Em nosso projeto recente, Phototrails, o doutorando em História da Arte Nadav Hochman, o designer/ programador Jay Chow e eu começamos a explorar padrões em fotos enviadas para sites de mídia social. Na primeira fase do projeto, baixamos e analisamos 2,3 milhões de fotos do Instagram advindas de treze cidades globais. Uma das nossas visualizações mostra 53.498 fotos compartilhadas por pessoas em Tóquio durante alguns dias consecutivos. A progressão das atividades dominantes das pessoas ao longo de um dia de trabalho, jantando, saindo - reflete-se na mudança de cores e brilho das imagens. Nenhum dia é igual. Alguns são mais curtos do que os outros, ou a progressão entre as diferentes actividades é muito gradual, enquanto que em outros é mais nítida. Juntas, essas fotos criam um "documentário agregado" de Tokio - um retrato da mudança dos padrões temporais da cidade que foram reunidos a partir de milhares de atividades documentadas .
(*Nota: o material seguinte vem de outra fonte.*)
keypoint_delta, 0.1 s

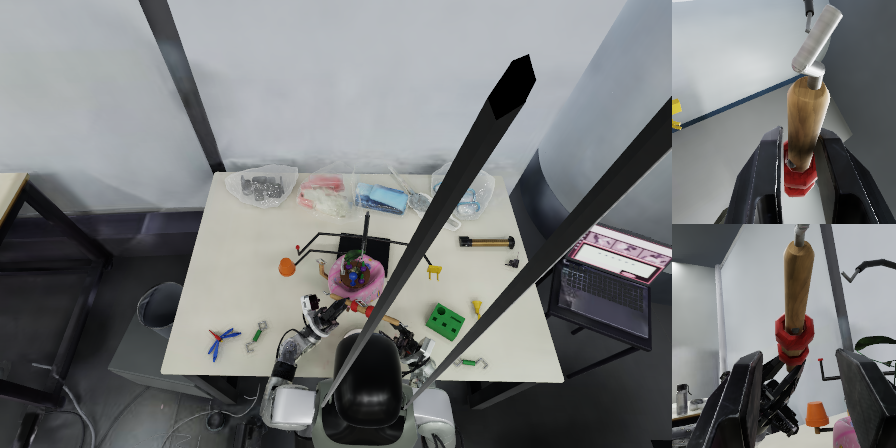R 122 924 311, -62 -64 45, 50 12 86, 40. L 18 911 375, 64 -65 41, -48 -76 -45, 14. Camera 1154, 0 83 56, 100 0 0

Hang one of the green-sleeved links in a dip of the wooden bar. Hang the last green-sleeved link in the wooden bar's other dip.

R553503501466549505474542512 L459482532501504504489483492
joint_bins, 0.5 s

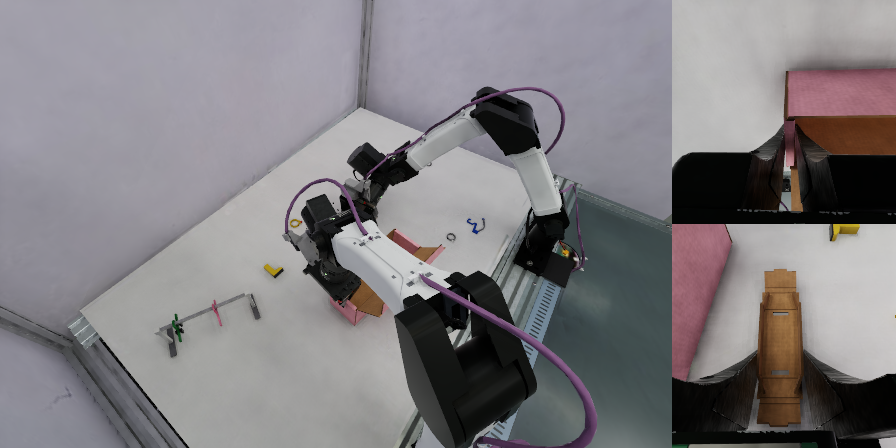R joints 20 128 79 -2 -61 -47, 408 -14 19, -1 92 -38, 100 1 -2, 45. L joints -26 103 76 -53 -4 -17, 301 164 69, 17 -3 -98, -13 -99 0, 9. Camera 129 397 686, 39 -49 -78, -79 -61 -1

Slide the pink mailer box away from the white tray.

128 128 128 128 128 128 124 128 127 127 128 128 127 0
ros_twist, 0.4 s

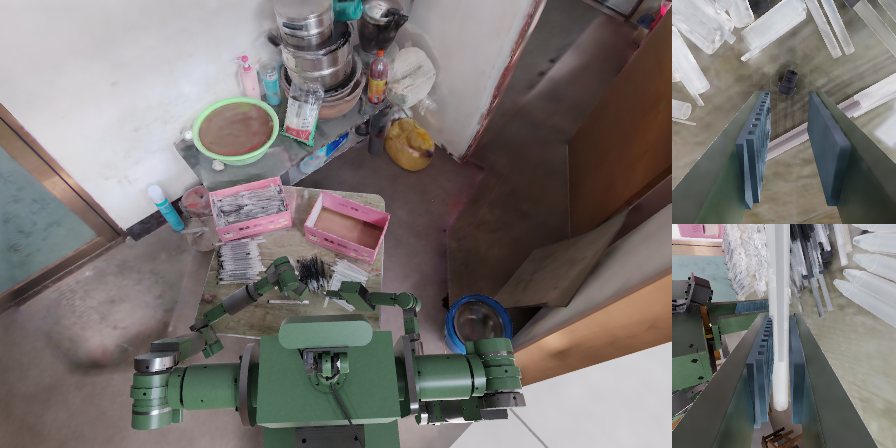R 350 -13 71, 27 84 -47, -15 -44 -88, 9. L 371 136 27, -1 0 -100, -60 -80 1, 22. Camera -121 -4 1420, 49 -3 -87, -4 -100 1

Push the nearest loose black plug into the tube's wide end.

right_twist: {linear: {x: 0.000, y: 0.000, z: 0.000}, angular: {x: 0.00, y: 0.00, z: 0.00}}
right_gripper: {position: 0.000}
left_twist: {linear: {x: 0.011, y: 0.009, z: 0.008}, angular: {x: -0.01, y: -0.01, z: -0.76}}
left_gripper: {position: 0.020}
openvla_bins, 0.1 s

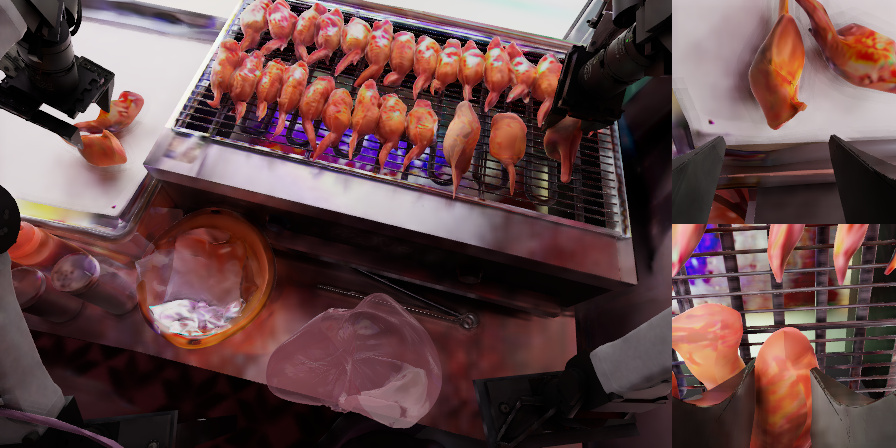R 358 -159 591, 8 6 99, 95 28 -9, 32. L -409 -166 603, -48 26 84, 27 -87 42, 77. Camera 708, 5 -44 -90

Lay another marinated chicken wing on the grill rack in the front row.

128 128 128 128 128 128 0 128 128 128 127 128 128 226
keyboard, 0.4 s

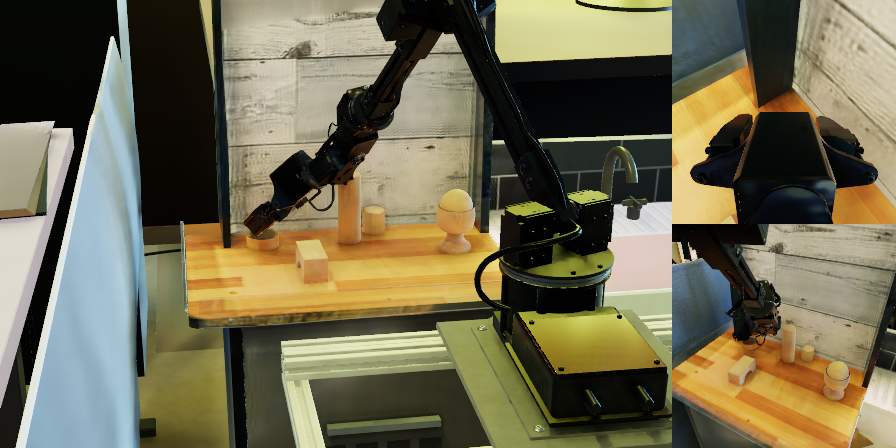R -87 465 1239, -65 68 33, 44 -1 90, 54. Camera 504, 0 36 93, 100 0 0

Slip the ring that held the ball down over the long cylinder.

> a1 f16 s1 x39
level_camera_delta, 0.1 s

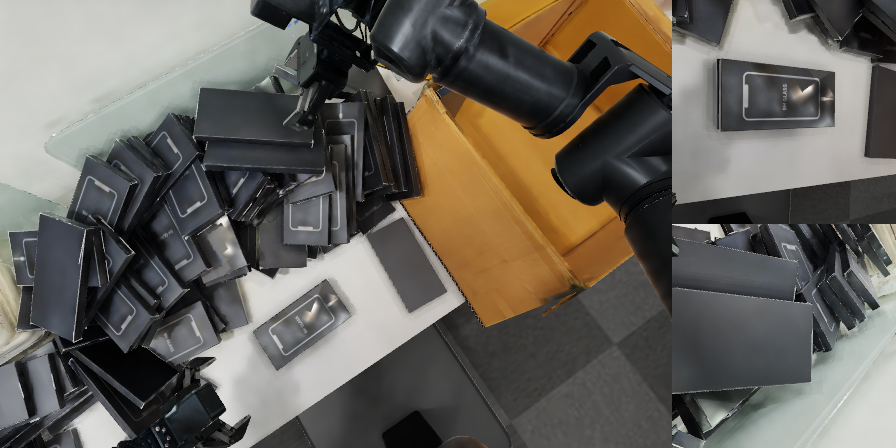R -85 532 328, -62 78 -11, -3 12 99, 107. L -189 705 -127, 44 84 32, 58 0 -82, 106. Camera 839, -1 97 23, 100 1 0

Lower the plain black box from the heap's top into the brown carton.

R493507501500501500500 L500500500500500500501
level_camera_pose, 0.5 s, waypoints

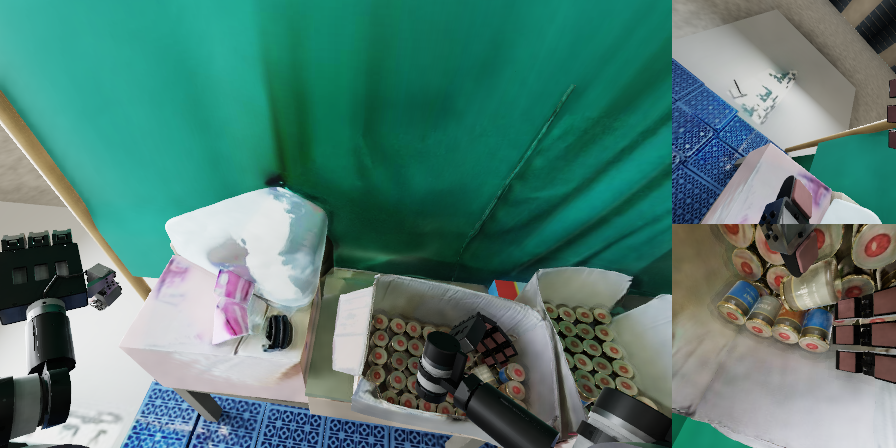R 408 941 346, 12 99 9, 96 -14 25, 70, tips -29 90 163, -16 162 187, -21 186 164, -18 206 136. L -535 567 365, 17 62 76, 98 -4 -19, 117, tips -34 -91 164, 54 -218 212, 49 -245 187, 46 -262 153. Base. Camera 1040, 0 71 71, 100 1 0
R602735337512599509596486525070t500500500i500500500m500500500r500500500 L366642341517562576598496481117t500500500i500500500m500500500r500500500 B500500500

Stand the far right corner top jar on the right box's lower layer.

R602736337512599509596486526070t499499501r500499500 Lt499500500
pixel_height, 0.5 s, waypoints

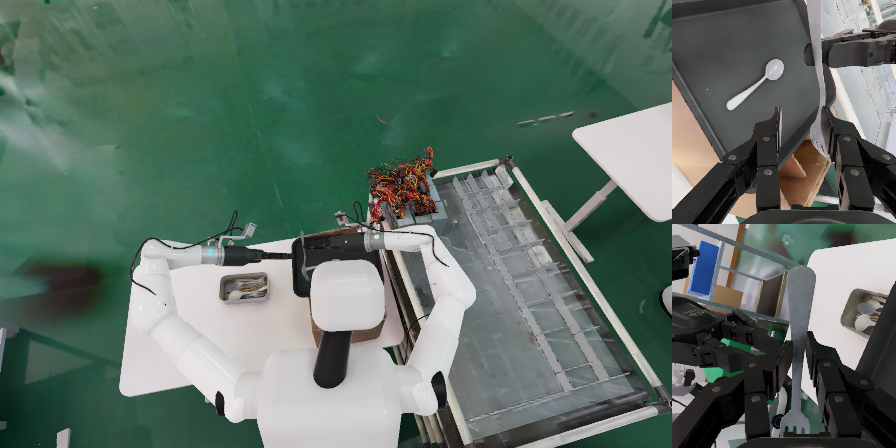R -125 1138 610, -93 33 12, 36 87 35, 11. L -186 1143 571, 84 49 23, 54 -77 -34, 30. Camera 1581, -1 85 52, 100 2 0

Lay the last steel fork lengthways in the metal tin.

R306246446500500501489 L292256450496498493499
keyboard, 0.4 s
Mas os documentários a partir de um conjunto de imagens são algo novo? O documentário experimental Um Homem com uma câmera (1929) de Dziga Vertov, que retrata um dia na vida de uma cidade soviética, pode ser considerado um precursor dessa forma. O filme combina filmagens realizadas em três cidades ucranianas - Odessa, Khartiv e Kiev - ao longo de um período de três anos. Vertov queria comunicar ideias particulares, como a construção de uma sociedade comunista que orientou a seleção e edição de sua filmagem.

Nossas visualizações de hábitos humanos renderizados por meio de fotografias advindas do Instagram não refletem somente um único ponto de vista. Mesmo assim, elas são tão subjetivas quanto as mais tradicionais fotografias. Assim como um fotógrafo decide sobre o enquadramento e a perspectiva, nós tomamos decisões formais sobre como mapear as imagens, organizá-las por datas de upload, ou cor, ou brilho e assim por diante. Mas, visualizando o mesmo conjunto de imagens de várias maneiras (veja aqui um exemplo que usa uma coleção de obras de arte de Mark Rothko), lembramos que nenhuma visualização oferece uma interpretação objetiva, assim como nenhuma imagem documental única e tradicional jamais poderia ser considerada neutra,  ao invés disso, a diversidade das fotografias do Instagram destacam a variedade de padrões complexos de vida que se desdobram em cidades que nunca podem ser de forma total visualmente capturadas em uma única visualização, apesar da nossa capacidade de usar milhões de fotos do Instagram.

( Novembro, 2013)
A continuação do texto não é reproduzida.